Owen’s international record also screams ‘legend’. 40 goals in 89 appearances that spanned a decade and featured appearances at five major tournaments justifies Owen’s position in any international hall of fame. He sits fifth in the all-time England top-goalscorers list, the only contemporary striker ahead of him being current captain, Wayne Rooney.
Sven-Goran Eriksson was once quoted as saying that “You know if he is on the pitch, there is always the chance to win until the last second of the game.”, whilst Glenn Hoddle commented “He is in the top four of our greatest finishers, along with Jimmy Greaves, Gary Lineker and Alan Shearer. Some might say he is top of that list.” At least Hoddle agrees with me, then.
I haven’t even scratched the surface on his individual honours. Owen was awarded the prestigious Ballon d’Or in 2001, signifying him as the best player internationally for that year. He would win the Premier League golden boot twice and be named it’s best player for the 1997-98 season alongside a PFA Young Player of the Year award. He was named in the Premier League ‘Team of the
Decade’ and was recognised by Pele as a member of the ‘FIFA 100’, signifying the international significance of Michael Owen’s talents.

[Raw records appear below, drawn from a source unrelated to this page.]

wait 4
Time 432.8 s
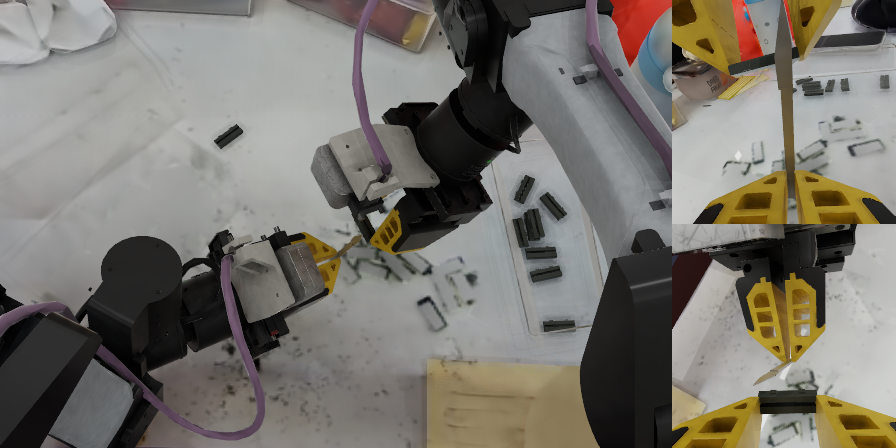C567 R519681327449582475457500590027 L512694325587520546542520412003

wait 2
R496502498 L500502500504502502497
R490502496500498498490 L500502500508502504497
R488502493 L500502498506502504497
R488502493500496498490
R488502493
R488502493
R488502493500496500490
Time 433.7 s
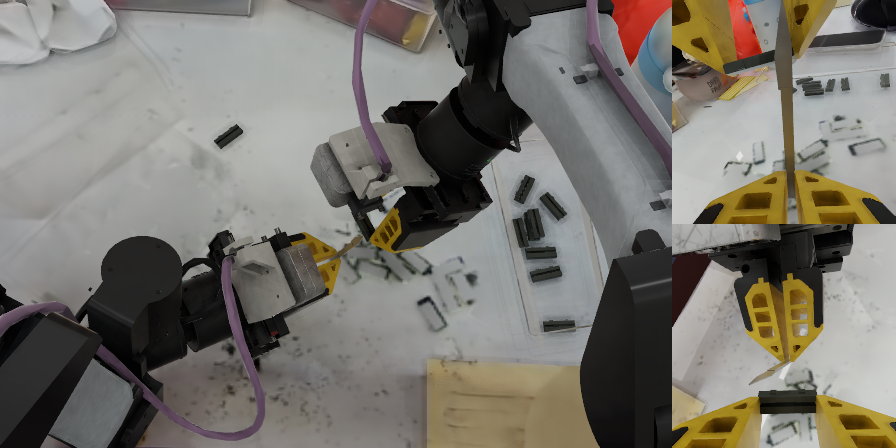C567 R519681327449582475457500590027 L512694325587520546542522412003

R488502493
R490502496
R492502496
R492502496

This is supported by a FIFA World Cup Best Young Player Award in 1998, as well as numerous other small but significant awards he received throughout his playing career.
For me, there are two factors that offer some explanation as to why Owen is perhaps not regarded as one of, if not the best, striker that England has seen.

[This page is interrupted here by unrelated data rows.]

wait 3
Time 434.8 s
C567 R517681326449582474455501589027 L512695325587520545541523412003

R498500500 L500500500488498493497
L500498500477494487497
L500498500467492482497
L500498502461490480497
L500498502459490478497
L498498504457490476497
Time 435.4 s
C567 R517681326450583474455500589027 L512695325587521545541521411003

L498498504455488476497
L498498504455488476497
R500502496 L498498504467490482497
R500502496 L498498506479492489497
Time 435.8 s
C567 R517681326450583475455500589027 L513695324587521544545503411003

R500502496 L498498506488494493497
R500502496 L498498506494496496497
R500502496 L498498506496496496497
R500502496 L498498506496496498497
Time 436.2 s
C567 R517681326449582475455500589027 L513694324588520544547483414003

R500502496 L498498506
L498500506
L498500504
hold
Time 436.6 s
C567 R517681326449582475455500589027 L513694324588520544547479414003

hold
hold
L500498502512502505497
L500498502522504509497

Firstly, the move to Real Madrid. You can’t blame any player for their head being turned by the lure of the Spanish giants, especially given that Rafael Benitez had recently taken over at Liverpool and, as Steven Gerrard documents in his autobiography, Owen wasn’t happy.

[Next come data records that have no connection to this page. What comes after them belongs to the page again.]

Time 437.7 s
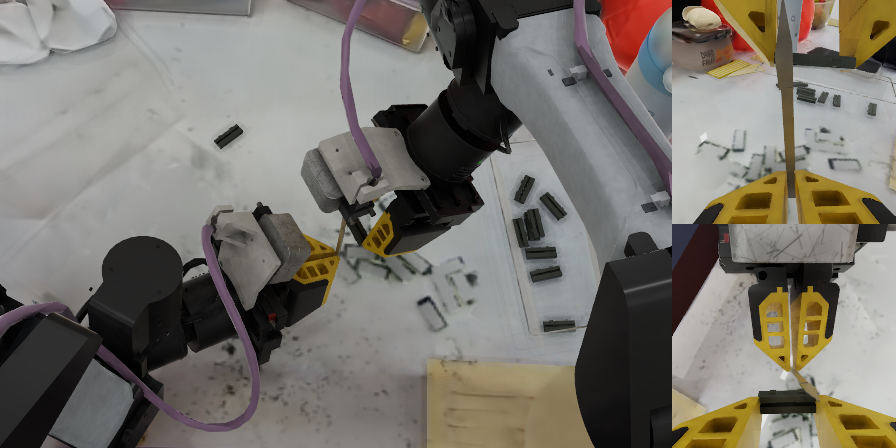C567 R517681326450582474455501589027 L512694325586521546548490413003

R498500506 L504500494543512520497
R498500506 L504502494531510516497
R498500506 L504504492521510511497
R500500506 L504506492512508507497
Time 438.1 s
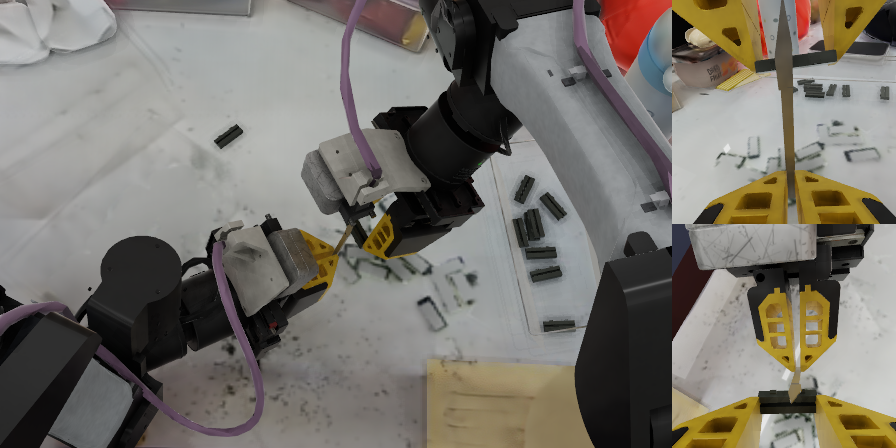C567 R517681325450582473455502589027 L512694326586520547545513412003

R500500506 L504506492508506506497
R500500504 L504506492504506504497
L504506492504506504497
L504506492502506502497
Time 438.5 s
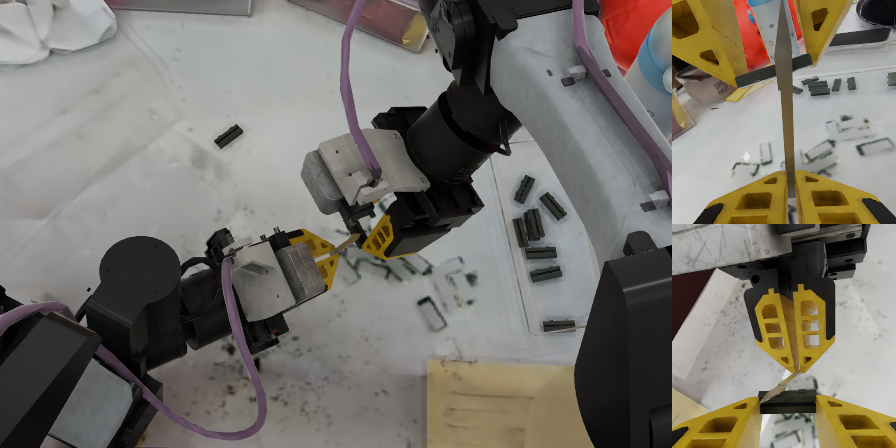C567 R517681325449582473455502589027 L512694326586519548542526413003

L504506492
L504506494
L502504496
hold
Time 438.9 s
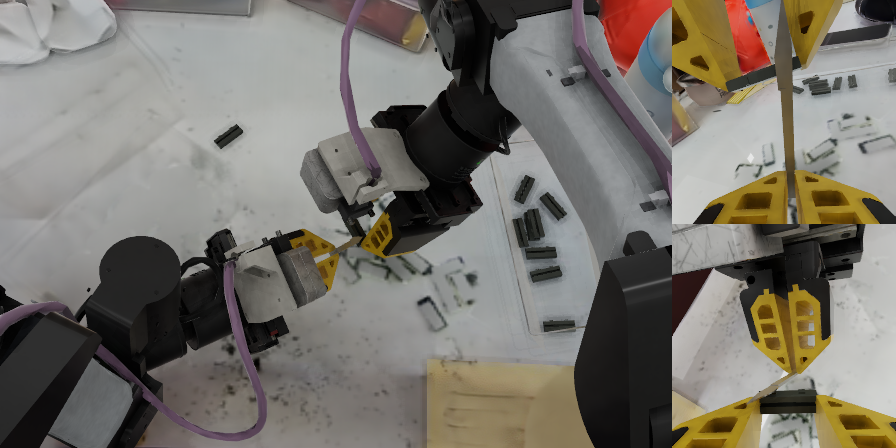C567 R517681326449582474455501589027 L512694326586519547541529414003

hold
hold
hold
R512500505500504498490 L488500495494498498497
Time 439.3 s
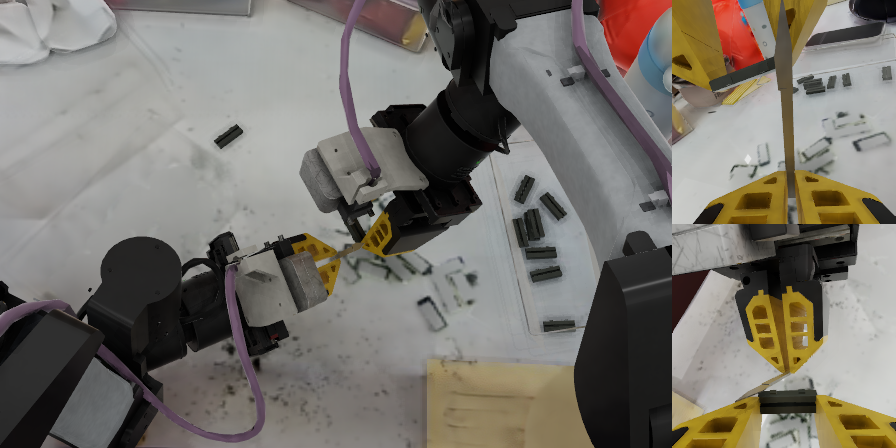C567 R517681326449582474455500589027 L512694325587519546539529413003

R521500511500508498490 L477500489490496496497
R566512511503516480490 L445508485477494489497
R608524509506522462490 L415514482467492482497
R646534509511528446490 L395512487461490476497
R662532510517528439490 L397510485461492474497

Had Owen remained in England with Liverpool or another big club, we could well be looking at a serious challenger to Alan Shearer’s record.
Would Owen have scored 110 more goals in the remaining nine years of his contract had he played regular Premier League football, injury-free? At 0.46 goals per game, incidentally a better record than Shearer, you have to argue at 19 goals per season on average, he’d had come extremely close.
That last point leads me into my second point; injuries. In many ways, the 2006 World Cup match against Sweden changed Michael Owen’s career. A tear in the anterior cruciate ligament in his knee required reconstructive surgery and Owen admitted in March 2009 that all the injuries he was sustaining were as a direct result of the after-effects of that one challenge in 2006.
Had Owen remained injury-free, in my opinion his goalscoring feats would have continued for season upon season, and not factored into his decision to retire aged just 34. Whilst it is true he played over another century of matches in English football following the tackle, his reactions and movement were considerably changed.
The 2010 Carling Cup Final against Aston Villa is a good example, with Owen chasing for a through ball and then pulling up with an injury before being substituted for Rooney. Owen scored the first and only goal at that point for Manchester United, as a side-note. I did mention he turns up on the big stages, right?
In summary, whilst I feel we as a nation do recognise Michael Owen’s talent, there is a tendency to focus on the injury-hit striker of his later games, rather than the prolific goalscorer that could, and should, have risen to the top of the record books. His statistics show that, had his career panned out differently in terms of injuries and club movements, we could well be looking at the greatest finisher in the English game.
In my opinion, the greatest player of certainly a generation, and probably of all-time. Only Alan Shearer sits in my mind as a potential rival to that crown. But that’s just me.